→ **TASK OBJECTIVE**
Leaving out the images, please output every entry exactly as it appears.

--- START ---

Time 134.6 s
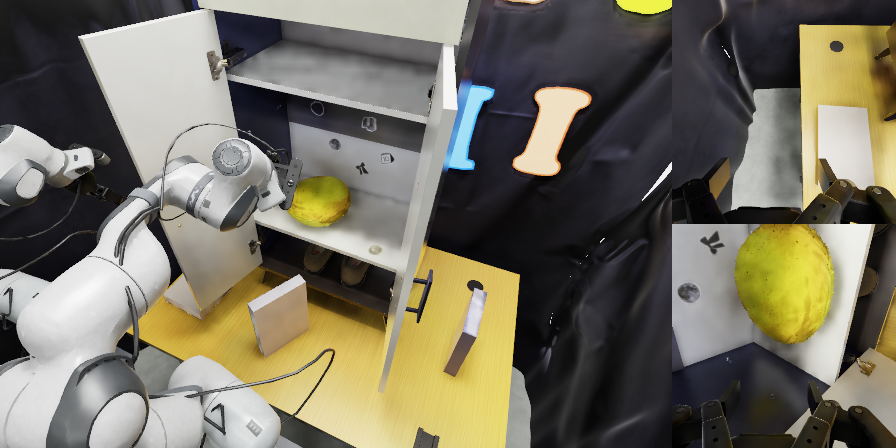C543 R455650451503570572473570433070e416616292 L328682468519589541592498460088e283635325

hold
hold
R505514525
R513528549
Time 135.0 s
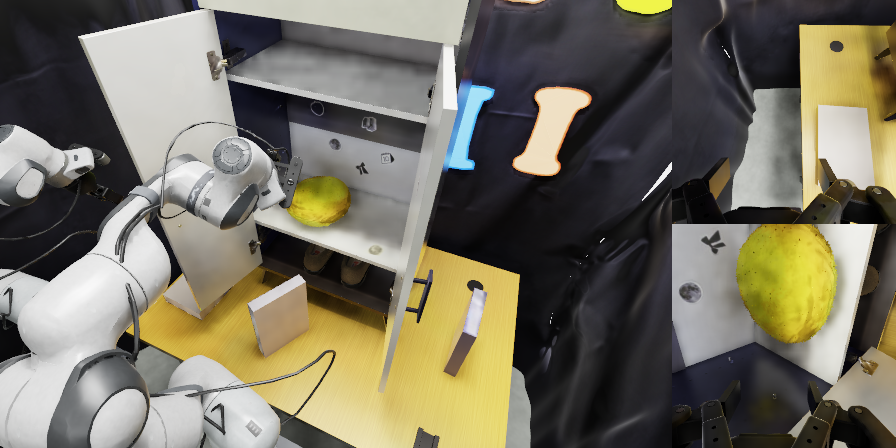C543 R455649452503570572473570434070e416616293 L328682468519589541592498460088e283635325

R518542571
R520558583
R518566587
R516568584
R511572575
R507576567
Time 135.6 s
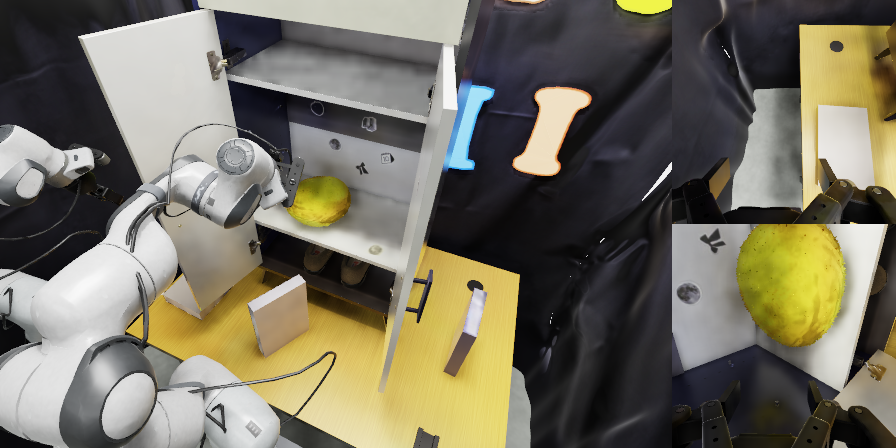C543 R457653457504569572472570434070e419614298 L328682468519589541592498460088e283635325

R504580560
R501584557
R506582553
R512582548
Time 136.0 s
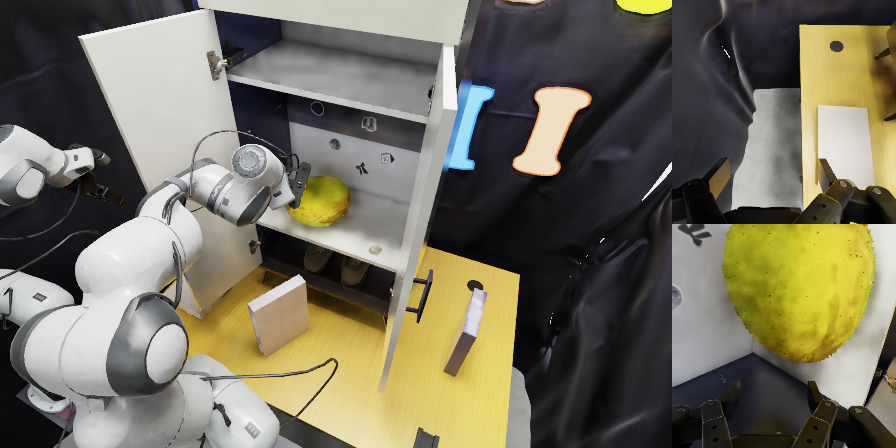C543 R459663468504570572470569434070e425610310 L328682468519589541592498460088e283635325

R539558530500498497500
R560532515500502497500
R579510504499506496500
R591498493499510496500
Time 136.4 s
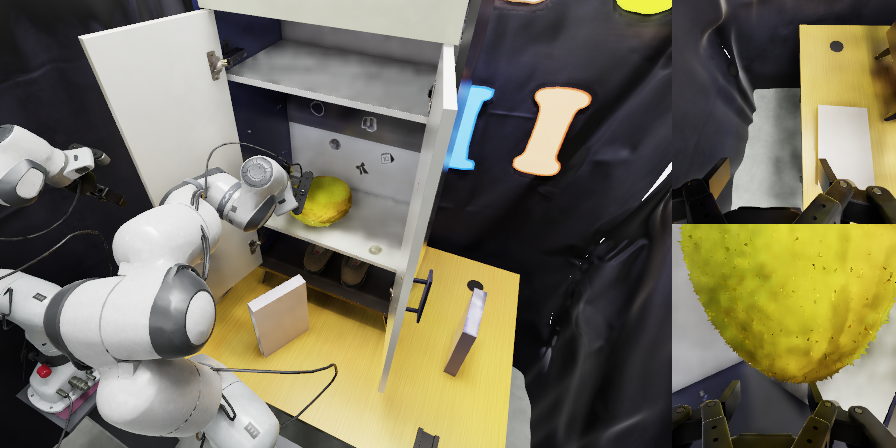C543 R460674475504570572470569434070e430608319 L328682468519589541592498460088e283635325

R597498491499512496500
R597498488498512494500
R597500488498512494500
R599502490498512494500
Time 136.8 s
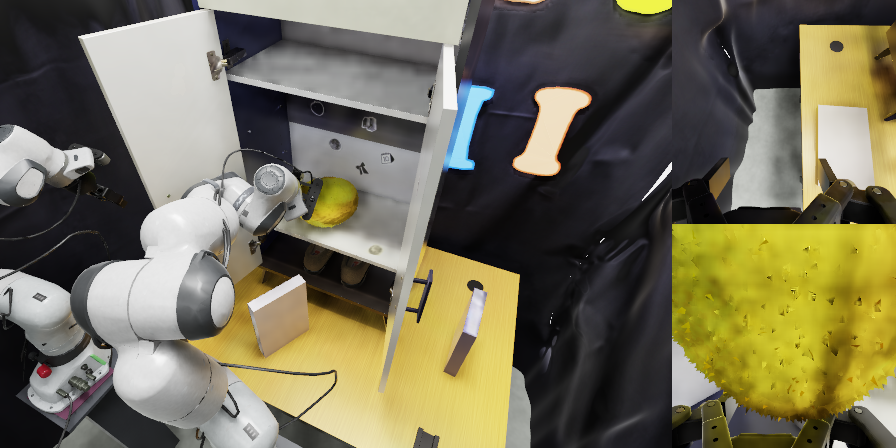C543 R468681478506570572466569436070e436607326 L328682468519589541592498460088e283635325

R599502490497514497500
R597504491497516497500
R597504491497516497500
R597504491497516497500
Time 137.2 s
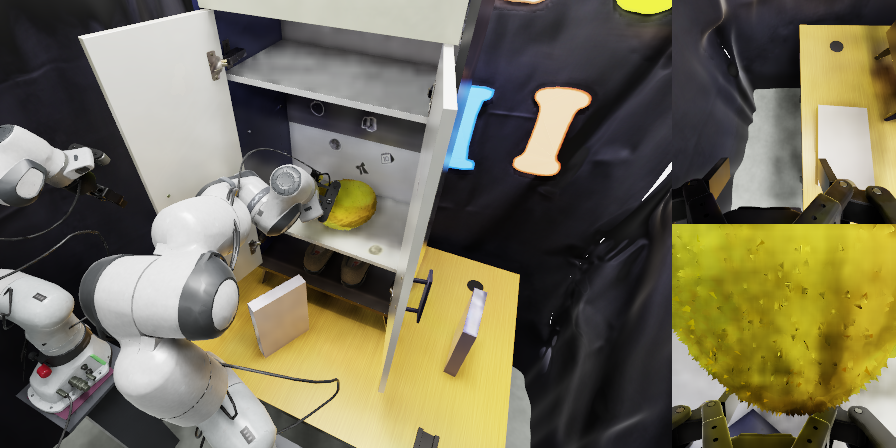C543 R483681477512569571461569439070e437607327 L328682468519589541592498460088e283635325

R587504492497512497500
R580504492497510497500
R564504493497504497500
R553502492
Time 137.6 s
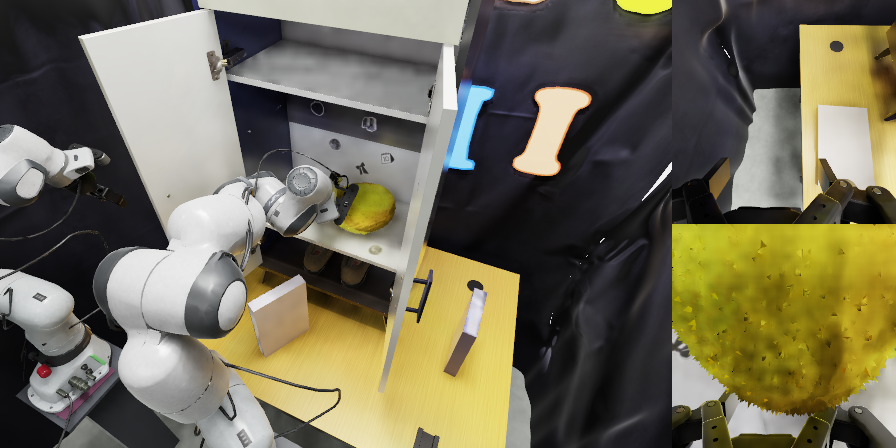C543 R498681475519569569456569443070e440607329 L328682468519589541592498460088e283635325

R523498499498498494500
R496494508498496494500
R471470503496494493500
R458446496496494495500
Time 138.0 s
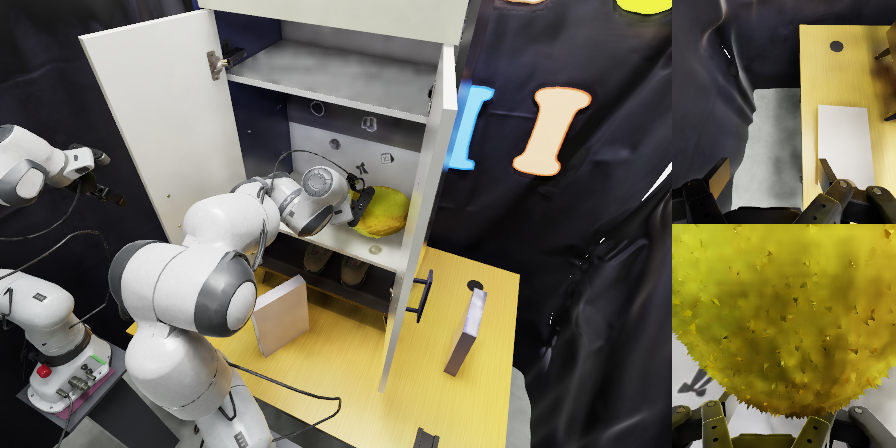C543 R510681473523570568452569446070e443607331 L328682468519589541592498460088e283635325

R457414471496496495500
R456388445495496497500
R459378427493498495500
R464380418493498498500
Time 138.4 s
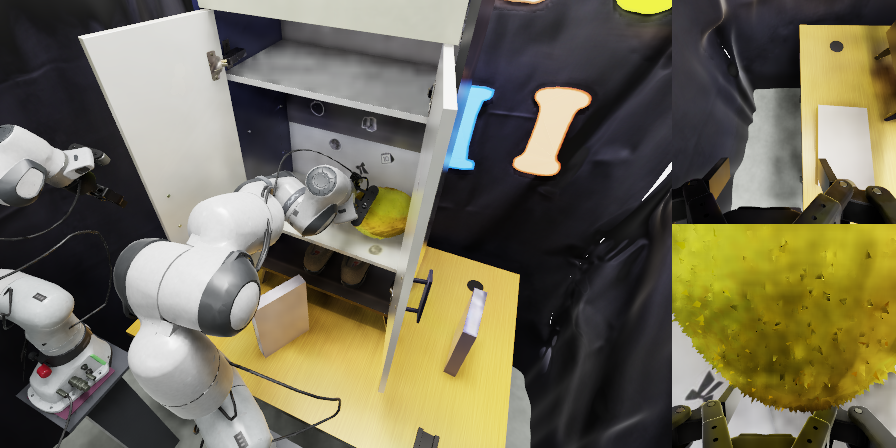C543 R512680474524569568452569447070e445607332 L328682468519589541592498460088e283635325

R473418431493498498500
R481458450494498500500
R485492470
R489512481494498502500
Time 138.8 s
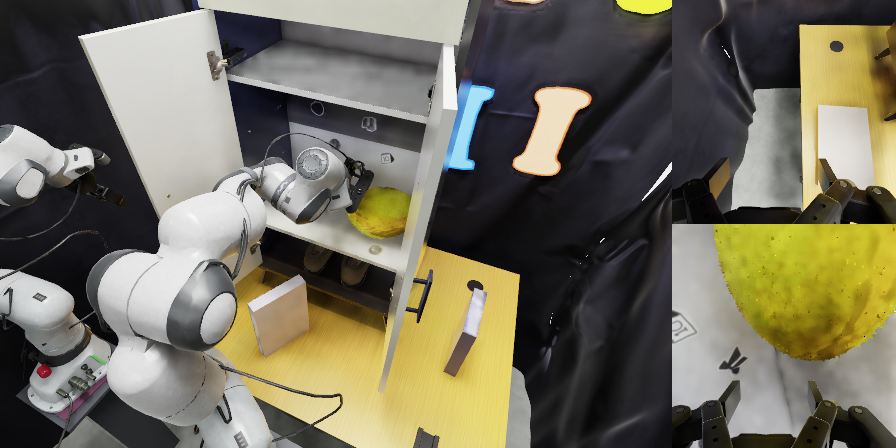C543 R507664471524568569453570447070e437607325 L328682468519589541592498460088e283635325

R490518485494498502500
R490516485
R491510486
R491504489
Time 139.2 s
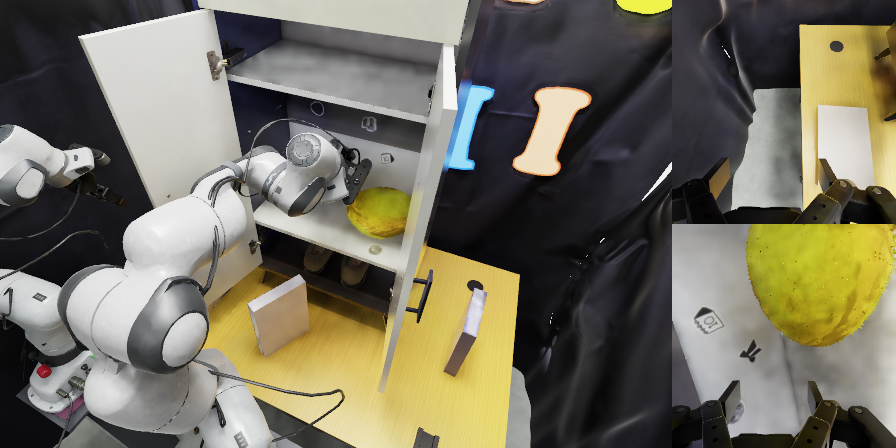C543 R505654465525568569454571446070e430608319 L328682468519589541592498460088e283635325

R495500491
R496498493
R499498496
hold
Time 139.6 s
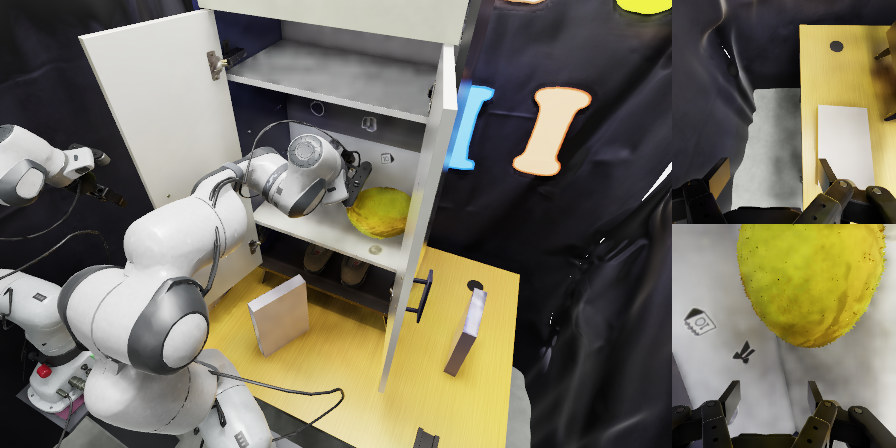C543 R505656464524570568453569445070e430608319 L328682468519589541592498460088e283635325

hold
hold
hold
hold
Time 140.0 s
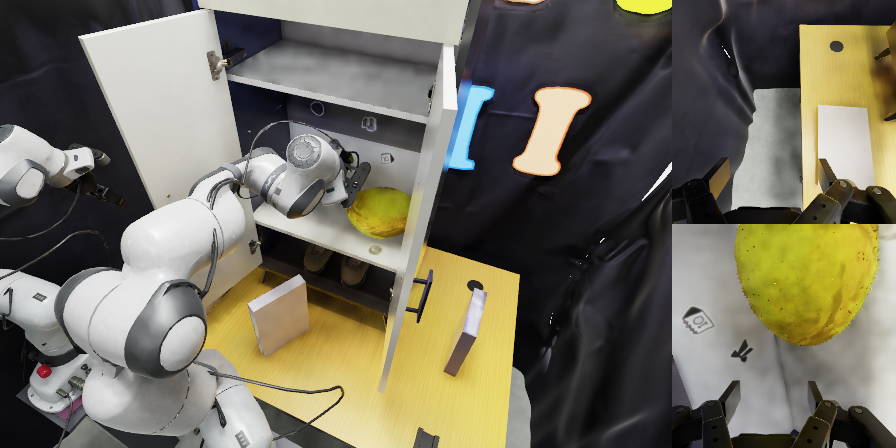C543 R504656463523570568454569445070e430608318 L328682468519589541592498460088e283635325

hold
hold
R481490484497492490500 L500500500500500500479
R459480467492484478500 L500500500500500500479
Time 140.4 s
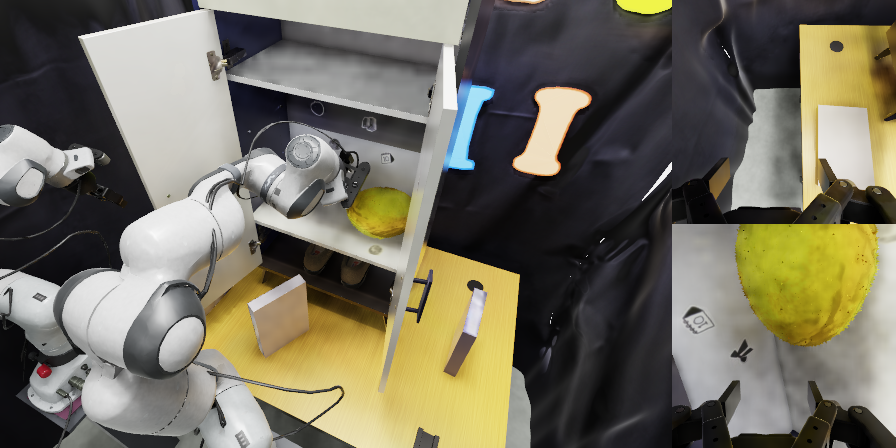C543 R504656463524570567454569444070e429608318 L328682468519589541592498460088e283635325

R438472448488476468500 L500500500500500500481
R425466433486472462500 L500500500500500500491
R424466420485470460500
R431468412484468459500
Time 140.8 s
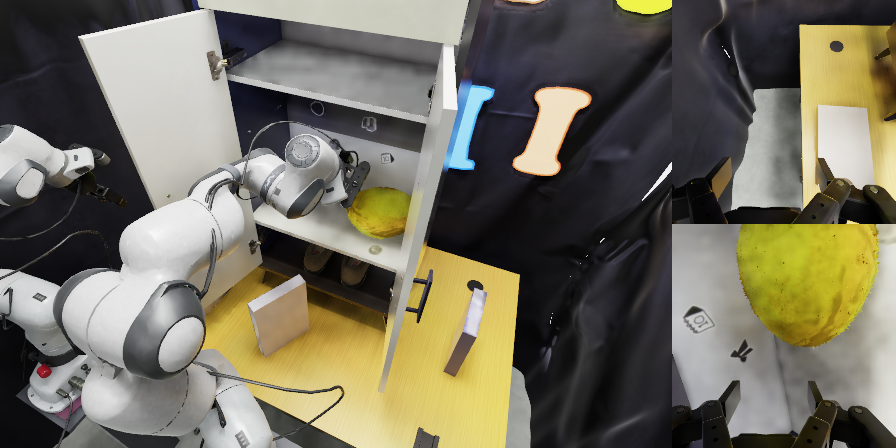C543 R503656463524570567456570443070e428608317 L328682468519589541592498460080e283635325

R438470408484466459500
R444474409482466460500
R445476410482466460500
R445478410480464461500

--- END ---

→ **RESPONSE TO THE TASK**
Time 134.6 s
C543 R455650451503570572473570433070e416616292 L328682468519589541592498460088e283635325

hold
hold
R505514525
R513528549
Time 135.0 s
C543 R455649452503570572473570434070e416616293 L328682468519589541592498460088e283635325

R518542571
R520558583
R518566587
R516568584
R511572575
R507576567
Time 135.6 s
C543 R457653457504569572472570434070e419614298 L328682468519589541592498460088e283635325

R504580560
R501584557
R506582553
R512582548
Time 136.0 s
C543 R459663468504570572470569434070e425610310 L328682468519589541592498460088e283635325

R539558530500498497500
R560532515500502497500
R579510504499506496500
R591498493499510496500
Time 136.4 s
C543 R460674475504570572470569434070e430608319 L328682468519589541592498460088e283635325

R597498491499512496500
R597498488498512494500
R597500488498512494500
R599502490498512494500
Time 136.8 s
C543 R468681478506570572466569436070e436607326 L328682468519589541592498460088e283635325

R599502490497514497500
R597504491497516497500
R597504491497516497500
R597504491497516497500
Time 137.2 s
C543 R483681477512569571461569439070e437607327 L328682468519589541592498460088e283635325

R587504492497512497500
R580504492497510497500
R564504493497504497500
R553502492
Time 137.6 s
C543 R498681475519569569456569443070e440607329 L328682468519589541592498460088e283635325

R523498499498498494500
R496494508498496494500
R471470503496494493500
R458446496496494495500
Time 138.0 s
C543 R510681473523570568452569446070e443607331 L328682468519589541592498460088e283635325

R457414471496496495500
R456388445495496497500
R459378427493498495500
R464380418493498498500
Time 138.4 s
C543 R512680474524569568452569447070e445607332 L328682468519589541592498460088e283635325

R473418431493498498500
R481458450494498500500
R485492470
R489512481494498502500
Time 138.8 s
C543 R507664471524568569453570447070e437607325 L328682468519589541592498460088e283635325

R490518485494498502500
R490516485
R491510486
R491504489
Time 139.2 s
C543 R505654465525568569454571446070e430608319 L328682468519589541592498460088e283635325

R495500491
R496498493
R499498496
hold
Time 139.6 s
C543 R505656464524570568453569445070e430608319 L328682468519589541592498460088e283635325

hold
hold
hold
hold
Time 140.0 s
C543 R504656463523570568454569445070e430608318 L328682468519589541592498460088e283635325

hold
hold
R481490484497492490500 L500500500500500500479
R459480467492484478500 L500500500500500500479
Time 140.4 s
C543 R504656463524570567454569444070e429608318 L328682468519589541592498460088e283635325

R438472448488476468500 L500500500500500500481
R425466433486472462500 L500500500500500500491
R424466420485470460500
R431468412484468459500
Time 140.8 s
C543 R503656463524570567456570443070e428608317 L328682468519589541592498460080e283635325

R438470408484466459500
R444474409482466460500
R445476410482466460500
R445478410480464461500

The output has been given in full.